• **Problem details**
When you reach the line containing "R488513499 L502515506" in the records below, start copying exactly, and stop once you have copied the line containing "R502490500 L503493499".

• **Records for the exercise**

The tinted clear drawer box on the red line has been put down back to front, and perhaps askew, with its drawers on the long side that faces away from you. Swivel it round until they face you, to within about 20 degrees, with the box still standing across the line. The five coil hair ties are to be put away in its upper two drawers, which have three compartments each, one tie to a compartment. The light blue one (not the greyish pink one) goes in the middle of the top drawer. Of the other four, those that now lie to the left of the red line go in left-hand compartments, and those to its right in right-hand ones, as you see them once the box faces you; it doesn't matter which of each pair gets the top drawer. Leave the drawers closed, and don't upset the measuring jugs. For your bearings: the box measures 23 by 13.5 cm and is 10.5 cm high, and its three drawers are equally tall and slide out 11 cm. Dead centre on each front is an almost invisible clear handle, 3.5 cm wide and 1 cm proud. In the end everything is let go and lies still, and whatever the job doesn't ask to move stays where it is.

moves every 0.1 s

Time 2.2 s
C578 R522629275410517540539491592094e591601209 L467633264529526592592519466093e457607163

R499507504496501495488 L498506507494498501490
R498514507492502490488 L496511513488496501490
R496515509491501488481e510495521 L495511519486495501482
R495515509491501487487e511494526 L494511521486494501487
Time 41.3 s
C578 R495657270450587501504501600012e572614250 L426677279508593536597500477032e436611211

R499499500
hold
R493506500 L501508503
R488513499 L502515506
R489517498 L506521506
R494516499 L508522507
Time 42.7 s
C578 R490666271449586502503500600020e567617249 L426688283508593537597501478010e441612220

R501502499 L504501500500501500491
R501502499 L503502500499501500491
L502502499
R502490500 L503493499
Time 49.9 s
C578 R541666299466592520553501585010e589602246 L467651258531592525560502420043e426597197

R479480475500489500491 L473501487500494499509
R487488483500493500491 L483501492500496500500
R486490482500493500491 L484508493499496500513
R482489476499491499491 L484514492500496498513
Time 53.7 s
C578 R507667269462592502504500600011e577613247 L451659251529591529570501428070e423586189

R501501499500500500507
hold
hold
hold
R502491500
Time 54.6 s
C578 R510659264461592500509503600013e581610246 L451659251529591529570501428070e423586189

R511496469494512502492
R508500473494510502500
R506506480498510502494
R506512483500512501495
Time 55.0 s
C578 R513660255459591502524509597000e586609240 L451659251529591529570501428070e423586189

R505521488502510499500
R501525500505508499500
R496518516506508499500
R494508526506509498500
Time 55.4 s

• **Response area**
R488513499 L502515506
R489517498 L506521506
R494516499 L508522507
Time 42.7 s
C578 R490666271449586502503500600020e567617249 L426688283508593537597501478010e441612220

R501502499 L504501500500501500491
R501502499 L503502500499501500491
L502502499
R502490500 L503493499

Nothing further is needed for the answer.